Murphy emphasizes the deliberate use of meditation and exercises (i.e., transformative practice) to potentiate given human abilities. At the EHE Network we advocate a more personal approach to building on the experiences life gives an individual until that person enters the EHE process, in the course of which transformative practices are taken up—spontaneously, as by-products of the flow or process of transformation in which one is engaged, or perhaps it is better to say, which engages one.

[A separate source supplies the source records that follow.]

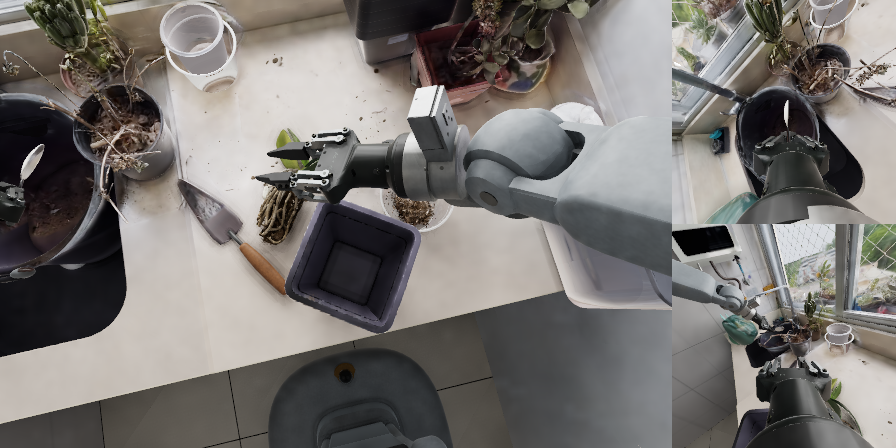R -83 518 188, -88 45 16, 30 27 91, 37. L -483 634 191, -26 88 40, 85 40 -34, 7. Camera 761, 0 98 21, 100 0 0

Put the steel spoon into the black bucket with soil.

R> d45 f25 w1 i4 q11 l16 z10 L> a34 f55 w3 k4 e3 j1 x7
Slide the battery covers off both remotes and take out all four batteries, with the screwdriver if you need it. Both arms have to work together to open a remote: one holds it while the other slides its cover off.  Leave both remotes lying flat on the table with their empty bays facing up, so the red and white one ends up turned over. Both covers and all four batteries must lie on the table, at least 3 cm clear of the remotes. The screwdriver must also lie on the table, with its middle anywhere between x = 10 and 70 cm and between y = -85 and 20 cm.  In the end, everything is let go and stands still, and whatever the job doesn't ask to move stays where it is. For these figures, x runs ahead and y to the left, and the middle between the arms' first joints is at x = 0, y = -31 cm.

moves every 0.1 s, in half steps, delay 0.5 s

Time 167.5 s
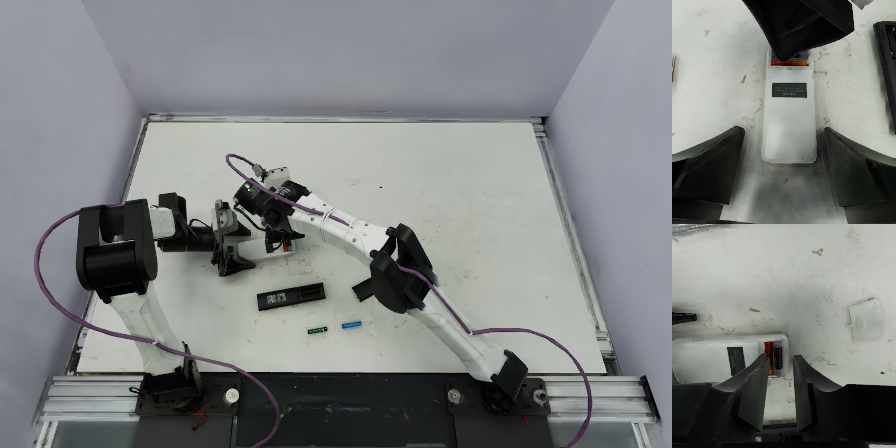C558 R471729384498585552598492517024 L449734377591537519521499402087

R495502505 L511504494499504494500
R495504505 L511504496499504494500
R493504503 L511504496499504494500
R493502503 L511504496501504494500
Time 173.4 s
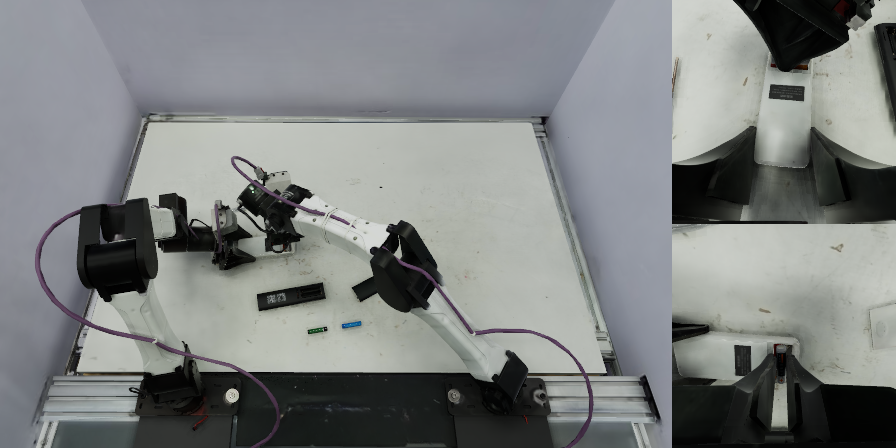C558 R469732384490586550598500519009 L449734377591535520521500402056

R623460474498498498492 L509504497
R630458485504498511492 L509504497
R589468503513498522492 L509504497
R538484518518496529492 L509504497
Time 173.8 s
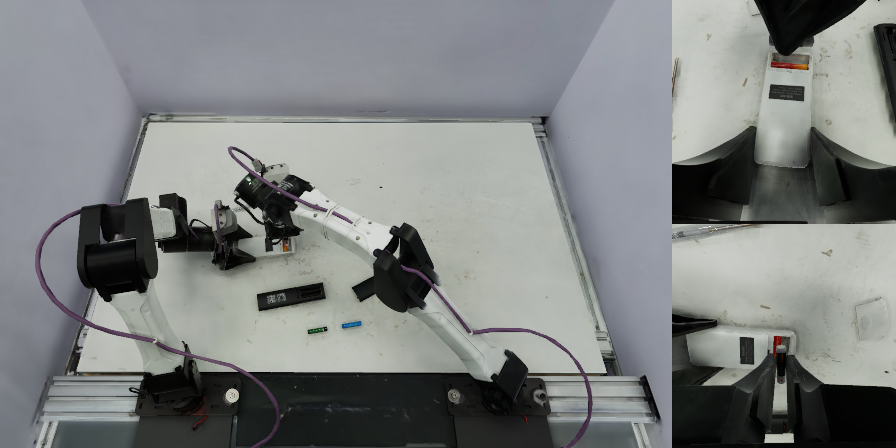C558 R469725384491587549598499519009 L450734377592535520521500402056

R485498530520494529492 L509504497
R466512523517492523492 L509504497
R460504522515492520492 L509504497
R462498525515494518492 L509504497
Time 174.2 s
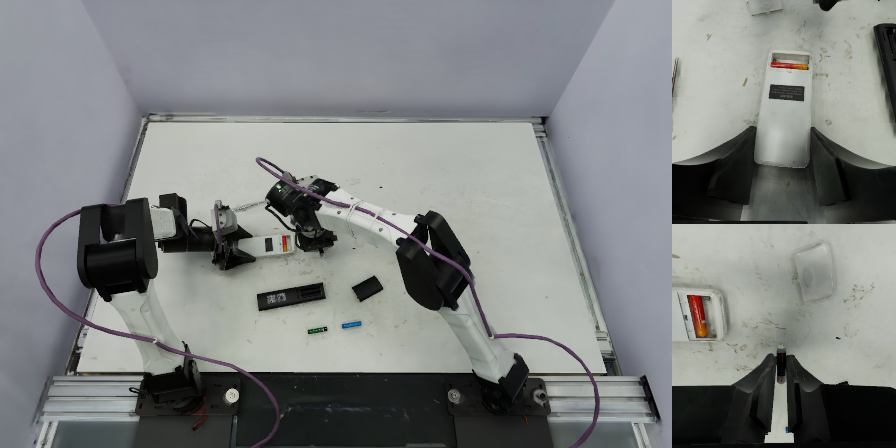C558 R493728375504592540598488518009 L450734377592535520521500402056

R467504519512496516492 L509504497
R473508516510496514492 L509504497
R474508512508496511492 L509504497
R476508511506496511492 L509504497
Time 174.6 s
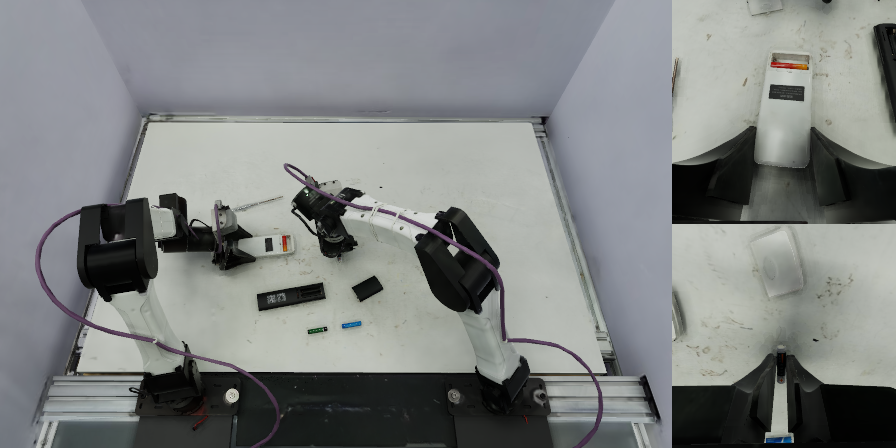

Under Transformative Practice, Murphy includes new virtues, graces, exceptional, or metanormal capacities that can occur as a by-product of a discipline not directly aimed at inducing such experiences or phenomena. Such disciplines can be "religious, yogic, shamanic, athletic, somatic, therapeutic, or martial-arts related," or they can be professional activities associated with arts, crafts, or other vocations, or they may be related to "common activities such as parenting or marriage" or other interpersonal relationships. Our term for these activities is Project of Transcendence. A person can engage in one or more projects, which involve many opportunities for exceptional human experiences, and a major component of the process involves working on, amplifying--and even performing them. Integral practice, on the other hand, is a disciplined activity that is deliberately aimed at cultivating exceptional and/or metanormal functioning.

Ultimately we are engaged in a cosmic evolutionary process in which energy is transformed into life and life undergoes many transformations, including human beings and other primates. Humans have the capacity for becoming more conscious. This is a developmental process in which different levels or perhaps even stages of consciousness are characterized by forms of knowledge that are inconceivable at earlier levels. At the highest stage I can conceive (thus far), humans have the potential for being conscious of the universe as who they are. Humans also have the potential of becoming more conscious—and the ability to learn from other species how to become more conscious in different ways (through experience, not experiment). And, as Murphy has so ably documented, humans are capable of cellular consciousness. I believe we are also capable of both botanical and mineral consciousness. Human potential, in short, includes the capacity to know everything in creation, not simply objectively, from the outside, but subjectively, from the inside. Both kinds of knowledge are necessary to evolve consciousness.

This is the promise of both working with exceptional human experience and integral practice.